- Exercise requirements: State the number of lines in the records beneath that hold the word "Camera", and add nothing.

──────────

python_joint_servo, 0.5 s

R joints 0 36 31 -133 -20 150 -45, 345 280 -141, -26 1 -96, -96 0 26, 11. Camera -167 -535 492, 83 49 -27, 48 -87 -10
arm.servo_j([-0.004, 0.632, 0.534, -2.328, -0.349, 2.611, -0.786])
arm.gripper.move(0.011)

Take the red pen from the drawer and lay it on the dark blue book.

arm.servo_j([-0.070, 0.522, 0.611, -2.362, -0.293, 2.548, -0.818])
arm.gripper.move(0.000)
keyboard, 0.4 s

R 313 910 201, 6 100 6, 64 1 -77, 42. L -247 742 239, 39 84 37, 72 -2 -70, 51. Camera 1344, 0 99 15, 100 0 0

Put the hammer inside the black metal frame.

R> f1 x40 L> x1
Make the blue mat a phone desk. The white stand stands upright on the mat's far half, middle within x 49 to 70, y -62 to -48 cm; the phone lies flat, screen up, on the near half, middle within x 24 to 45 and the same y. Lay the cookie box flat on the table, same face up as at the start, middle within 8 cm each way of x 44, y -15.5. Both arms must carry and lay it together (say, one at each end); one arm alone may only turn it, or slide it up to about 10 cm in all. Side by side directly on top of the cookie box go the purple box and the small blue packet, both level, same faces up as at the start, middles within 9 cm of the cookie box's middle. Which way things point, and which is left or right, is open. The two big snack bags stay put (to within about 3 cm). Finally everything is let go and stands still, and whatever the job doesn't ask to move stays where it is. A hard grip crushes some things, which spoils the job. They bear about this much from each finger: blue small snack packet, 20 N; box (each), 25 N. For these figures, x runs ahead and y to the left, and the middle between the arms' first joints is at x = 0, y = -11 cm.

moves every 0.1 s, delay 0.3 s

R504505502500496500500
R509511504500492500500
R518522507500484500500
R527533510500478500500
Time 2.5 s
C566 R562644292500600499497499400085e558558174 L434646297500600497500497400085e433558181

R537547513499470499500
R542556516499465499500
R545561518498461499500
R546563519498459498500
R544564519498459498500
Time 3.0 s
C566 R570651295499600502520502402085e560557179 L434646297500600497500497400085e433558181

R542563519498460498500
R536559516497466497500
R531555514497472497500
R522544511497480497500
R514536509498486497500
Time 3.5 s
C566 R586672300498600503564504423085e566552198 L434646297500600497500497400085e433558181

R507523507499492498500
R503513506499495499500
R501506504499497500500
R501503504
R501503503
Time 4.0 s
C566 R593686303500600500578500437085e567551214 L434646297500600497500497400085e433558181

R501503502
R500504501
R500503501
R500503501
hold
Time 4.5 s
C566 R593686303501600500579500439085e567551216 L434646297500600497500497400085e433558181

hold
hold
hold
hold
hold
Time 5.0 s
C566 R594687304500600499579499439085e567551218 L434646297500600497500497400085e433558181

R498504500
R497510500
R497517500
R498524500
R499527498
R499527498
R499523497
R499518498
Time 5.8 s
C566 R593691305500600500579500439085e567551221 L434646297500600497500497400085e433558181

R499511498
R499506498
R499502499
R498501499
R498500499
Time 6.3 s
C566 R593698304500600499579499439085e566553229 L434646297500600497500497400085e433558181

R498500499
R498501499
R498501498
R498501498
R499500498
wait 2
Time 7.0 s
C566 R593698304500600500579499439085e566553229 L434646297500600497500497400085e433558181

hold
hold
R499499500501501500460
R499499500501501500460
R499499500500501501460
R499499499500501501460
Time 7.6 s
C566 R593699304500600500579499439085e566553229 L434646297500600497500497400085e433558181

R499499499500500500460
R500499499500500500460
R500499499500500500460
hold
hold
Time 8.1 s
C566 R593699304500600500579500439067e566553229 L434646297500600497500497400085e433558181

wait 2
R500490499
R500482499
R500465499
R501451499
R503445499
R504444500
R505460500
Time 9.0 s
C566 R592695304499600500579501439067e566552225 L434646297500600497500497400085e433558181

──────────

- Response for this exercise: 2